Brigham Young University researchers, working with Canadian neuroscientists, have induced drug addiction in lab rats without exposing them to any dope. The experiment sheds fresh light on how opiates and other addictive agents "hijack" the brain's reward circuitry by altering neural receptors as if a switch were flipped, according to the article published Friday in the journal Science .
The study's findings could pave the way for medical interventions to unlock addiction's grip on the brain's "pleasure center," but more needs to be learned, said Scott Steffensen, a BYU neuroscientist who co-authored the study with three of his students and a team University of Toronto researchers.
"We are wired for pleasure," said Steffensen, a professor in the department of psychology. "Drugs overwhelm this system that is under tight regulation. It's a sad spiralling disregulation that takes place."
In other words, addicts lose the capacity to experience pleasure from food, skiing on a powder day, music, a baby's smile, sexual intimacy or any of the countless healthy activities that enhance our lives. Addicts' quest for pleasure fixates on a single chemical, which they believe they need to avoid the agonies of withdrawal, said lead author Hector Vargas-Perez, a neurobiologist in Toronto's department of molecular genetics.
To explore their hypothesis that addiction arises from changes in the brain, the researchers isolated a naturally occurring protein, known as brain-derived neurotrophic factor (BDNF), whose levels increase in the brains of addicts. They injected the protein into a part of the rats' brains called the ventral tegmental area, then recorded changes in their neural circuitry and behavior.

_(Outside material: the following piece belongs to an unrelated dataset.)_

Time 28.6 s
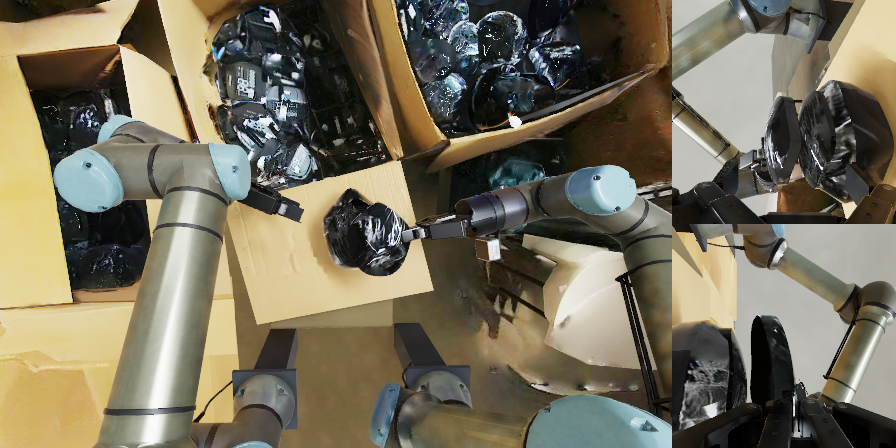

"Rats are a great model for addiction," Steffensen said. "We are wired the same way, especially in the area of pleasure."
Building on Steffensen's past research into alcohol dependency, the Utah team, which included BYU students Micah Hansen, Christine Walton and David Allison, handled physiological observations. The Canadian team conducted the behavioral observations.
After administering single shots of the protein into the rats' brains, the Canadians observed them behaving as if they were hooked on the opiate painkiller morphine. In his lab, Vargas-Perez observed test rats abandoning environments, designed to mimic the textures and smells rats instinctively prefer, to seek a fix. Confronted with an injection choice of saline or morphine, they chose morphine, Vargas-Perez said.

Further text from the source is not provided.